Parametric Sensitivity Analysis for Biochemical Reaction Networks based on Pathwise Information Theory

TL;DR

This paper introduces a pathwise information-theoretic sensitivity analysis method for complex stochastic biochemical networks, enabling efficient parameter sensitivity assessment in high-dimensional models without gradient computations.

Contribution

The authors develop a novel pathwise sensitivity analysis approach based on Relative Entropy Rate and Fisher Information Matrix, suitable for large-scale stochastic reaction networks.

Findings

The method efficiently quantifies parameter sensitivities using path-space information measures.

The Fisher Information Matrix reveals hidden parameter dependencies.

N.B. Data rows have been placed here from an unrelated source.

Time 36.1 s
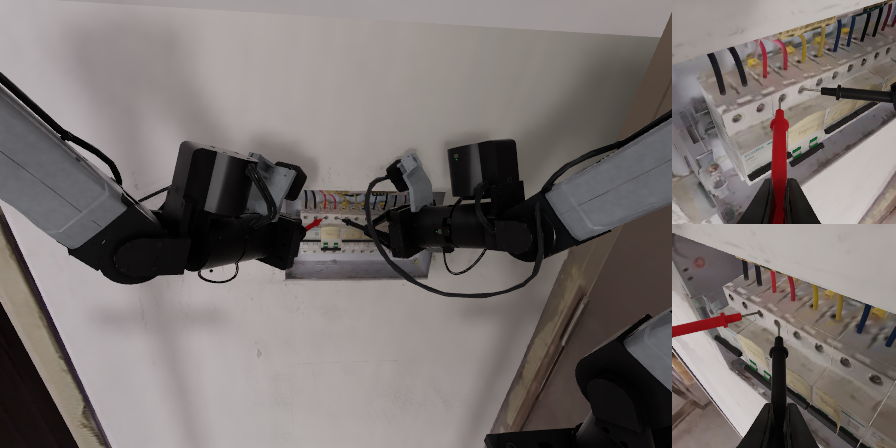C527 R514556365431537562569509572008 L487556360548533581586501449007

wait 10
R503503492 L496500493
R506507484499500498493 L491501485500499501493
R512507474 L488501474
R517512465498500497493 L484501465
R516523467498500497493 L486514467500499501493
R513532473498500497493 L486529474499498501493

The approach reduces computational cost compared to traditional finite difference methods.

Abstract

Stochastic modeling and simulation provide powerful predictive methods for the intrinsic understanding of fundamental mechanisms in complex biochemical networks. Typically, such mathematical models involve networks of coupled jump stochastic processes with a large number of parameters that need to be suitably calibrated against experimental data. In this direction, the parameter sensitivity analysis of reaction networks is an essential mathematical and computational tool, yielding information regarding the robustness and the identifiability of model parameters. However, existing sensitivity analysis approaches such as variants of the finite difference method can have an overwhelming computational cost in models with a high-dimensional parameter space. We develop a sensitivity analysis methodology suitable for complex stochastic reaction networks with a large number of parameters. The proposed approach is based on Information Theory methods and relies on the quantification of information loss due to parameter perturbations between time-series distributions. For this reason, we need to work on path-space, i.e., the set consisting of all stochastic trajectories, hence the proposed approach is referred to as "pathwise". The pathwise sensitivity analysis method is realized by employing the rigorously-derived Relative Entropy Rate (RER), which is directly computable from the propensity functions. A key aspect of the method is that an associated pathwise Fisher Information Matrix (FIM) is defined, which in turn constitutes a gradient-free approach to quantifying parameter sensitivities. The structure of the FIM turns out to be block-diagonal, revealing hidden parameter dependencies and sensitivities in reaction networks.